Wiser Days: Part 2

by Alicia McKenzie

 

 


DISCLAIMER: The characters belong to Marvel, and are used without permission for entertainment purposes only.

AUTHOR'S NOTE: This story is based on my version of Cable and Wisdom's first meeting, related briefly in True Believers. Many thanks to Luba for never letting me forget this little story; Luba, I promise not to wait another year before I finish this....;) I've even got part three started already! ;)

Rated PG for some bad language.....;)


*Bloody--fucking--hell.* I put on my best innocent face - it took something of an effort at the moment - and stared right back at the man I was supposed to kill. "Following you?" I asked, letting bewilderment creep into my voice. "Sorry to burst your bubble, mate, but I think you've gotten me mixed up with someone else."

"Oh, I doubt that," Cable said, that sardonic smile returning. "You've been trailing me for three days, intending to put me out of your employers' misery." I swallowed, and his smile actually widened, his eyes boring into me with an intensity that made me flinch. "You think too loudly, Mr. Wisdom."

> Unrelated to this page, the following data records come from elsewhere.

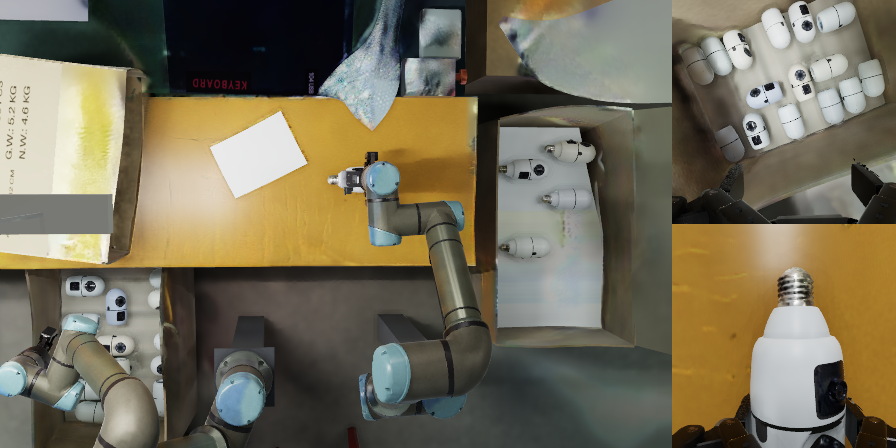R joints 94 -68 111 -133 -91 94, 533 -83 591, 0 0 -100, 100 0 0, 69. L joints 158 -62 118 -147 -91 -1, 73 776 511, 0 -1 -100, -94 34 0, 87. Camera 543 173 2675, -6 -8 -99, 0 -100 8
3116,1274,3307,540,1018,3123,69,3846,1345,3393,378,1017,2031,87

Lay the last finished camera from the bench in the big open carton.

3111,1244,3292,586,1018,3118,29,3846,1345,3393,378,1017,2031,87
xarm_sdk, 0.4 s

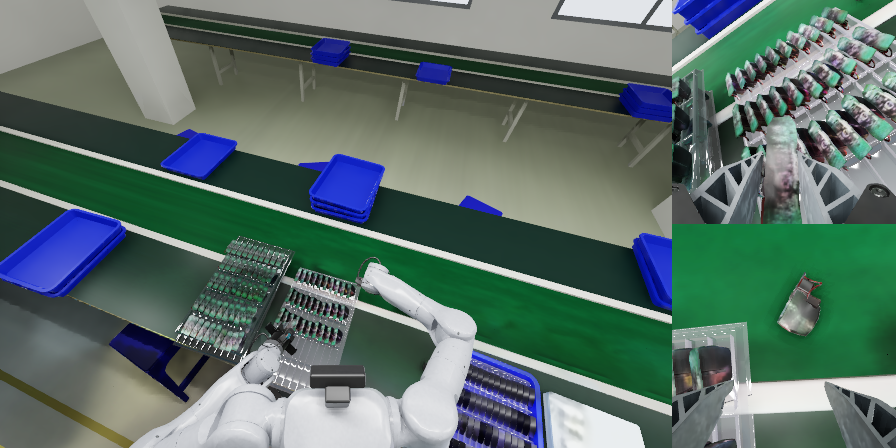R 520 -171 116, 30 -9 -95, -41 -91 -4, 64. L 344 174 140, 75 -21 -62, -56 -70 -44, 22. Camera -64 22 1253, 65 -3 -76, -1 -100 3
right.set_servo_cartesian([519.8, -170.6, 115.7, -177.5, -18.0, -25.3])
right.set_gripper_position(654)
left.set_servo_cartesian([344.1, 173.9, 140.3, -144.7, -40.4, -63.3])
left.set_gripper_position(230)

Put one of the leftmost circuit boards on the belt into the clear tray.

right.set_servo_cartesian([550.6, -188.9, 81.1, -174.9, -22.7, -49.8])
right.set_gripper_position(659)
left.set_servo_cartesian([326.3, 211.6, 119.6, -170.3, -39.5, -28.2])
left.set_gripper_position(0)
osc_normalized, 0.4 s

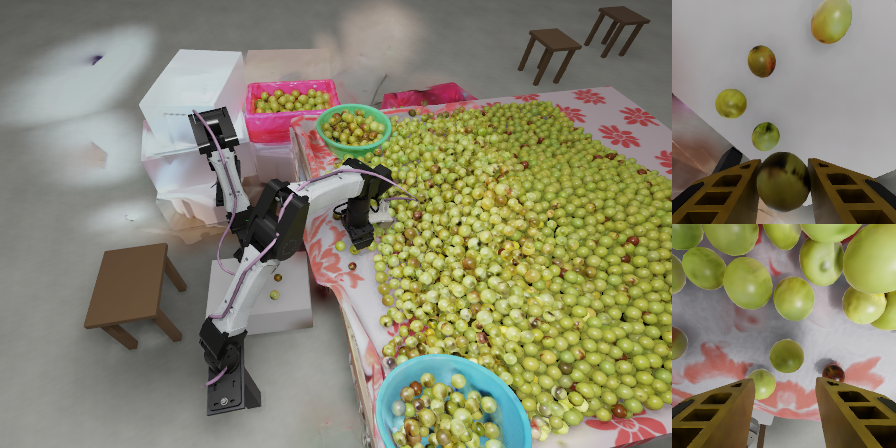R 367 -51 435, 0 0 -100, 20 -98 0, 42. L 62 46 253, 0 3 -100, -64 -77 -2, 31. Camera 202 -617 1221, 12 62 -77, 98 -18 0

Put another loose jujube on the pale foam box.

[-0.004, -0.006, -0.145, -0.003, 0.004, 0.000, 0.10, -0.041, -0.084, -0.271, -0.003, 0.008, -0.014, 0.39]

Well, the meaning behind that was more or less perfectly bloody clear. I made a mental note to kill Walsingham at the soonest possible opportunity. *Bloody bureaucrats--you'd think they'd bloody well tell me if my target was a sodding telepath!*

"Life's just full of surprises, isn't it?" Cable asked, stepping up to the bar and calling something out to the bartender in fluent-sounding Spanish. The man came over and served us both, giving Cable a wary look as he did. Cable merely smirked and paid him, only then turning back to me. "Have a drink, kid. You look like you need it."

"Not that I'm not grateful for the drink, mate," I said almost desperately, "but I really don't know what the bloody hell you're talking about."

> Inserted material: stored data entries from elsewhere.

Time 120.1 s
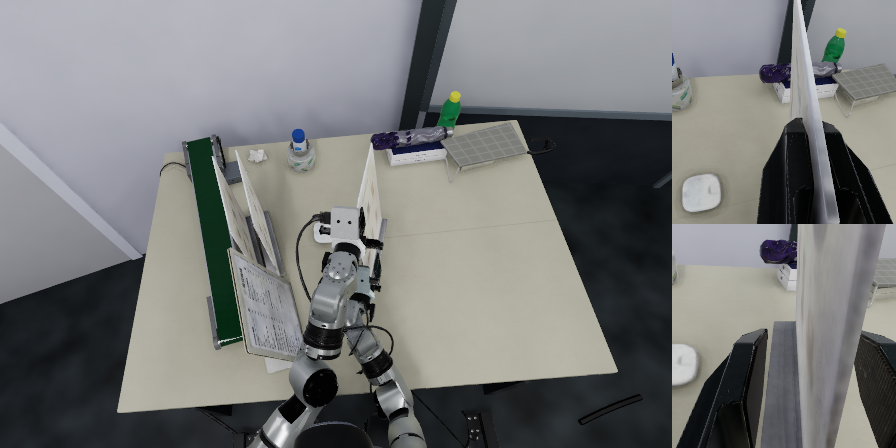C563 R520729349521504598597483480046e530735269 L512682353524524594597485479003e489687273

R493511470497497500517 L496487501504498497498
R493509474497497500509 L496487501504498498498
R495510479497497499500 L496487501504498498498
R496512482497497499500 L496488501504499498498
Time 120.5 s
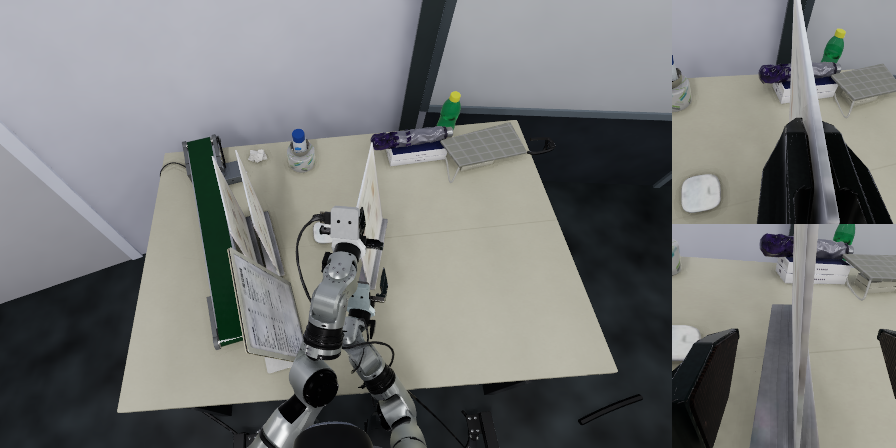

Cable snorted, tossing his drink back in one swallow. "Drop the act, boy," he snapped, setting the glass back down on the bar. He glared down at me, his expression shifting, swiftly and completely, from amiability to towering irritation, as if he'd just dropped a mask. "I've got business in this city that's too important for me to be splitting my attention between it and you."

I picked up my glass, grimacing. Bloody tequila. Hated the stuff. I took a sip anyway, wondering what the hell I was supposed to do next. I'd never had an assignment go wrong in quite this way before. Seemed pretty futile to keep bluffing, though.

I downed the rest of the drink, set the glass on the bar, and whirled, letting go with a full spread of hotknives, right at him.

Only he wasn't there. They hit the bar instead, nearly incinerating the man who'd had the poor luck to be standing on Cable's other side. The unfortunate bloke jumped back, screaming bloody murder, and I had about a split-second to wonder where the hell my target had gone before a very large fist slammed into my jaw like a piledriver and sent me sprawling.

"Now I know you're an amateur," Cable growled, hauling me up off the floor by the collar. "You want to try that again?"

I was already in the process of doing just that, but something knocked my aim off, as if an invisible hand had just reached down out of the sky and wrenched my arm downwards so that the knives wound up scorching the floor instead of Cable. Whatever it was, it felt like it had wrenched my arm right out of the socket. Swearing in pain, I brought my other hand up, but Cable grabbed my wrist and squeezed, hard enough that I heard something crack. For some reason, he looked frustrated. My head still spinning from that first punch, I couldn't quite understand why.

"It was a rhetorical question, boy!" he snapped.

I don't know what possessed me to try and kick him in the balls at that point. Sheer bloody-mindedness, probably. It didn't really matter, because as soon as I started to move, he growled something in a language I didn't recognize and proceeded to throw me halfway across the room. I came down hard on a table, which broke beneath me as if it had been made of toothpicks. I laid there for a moment, stunned. The part of my mind still functioning properly pointed out, helpfully, what a stupid idea it was to be going hand to hand with the man. I told it to sod off and somehow managed to roll back to my feet and stand up straight. My jaw was still numb, my right arm was next to useless, and I was sure I was going to be black and blue in the morning, but I'd been damned if I was going down this easy.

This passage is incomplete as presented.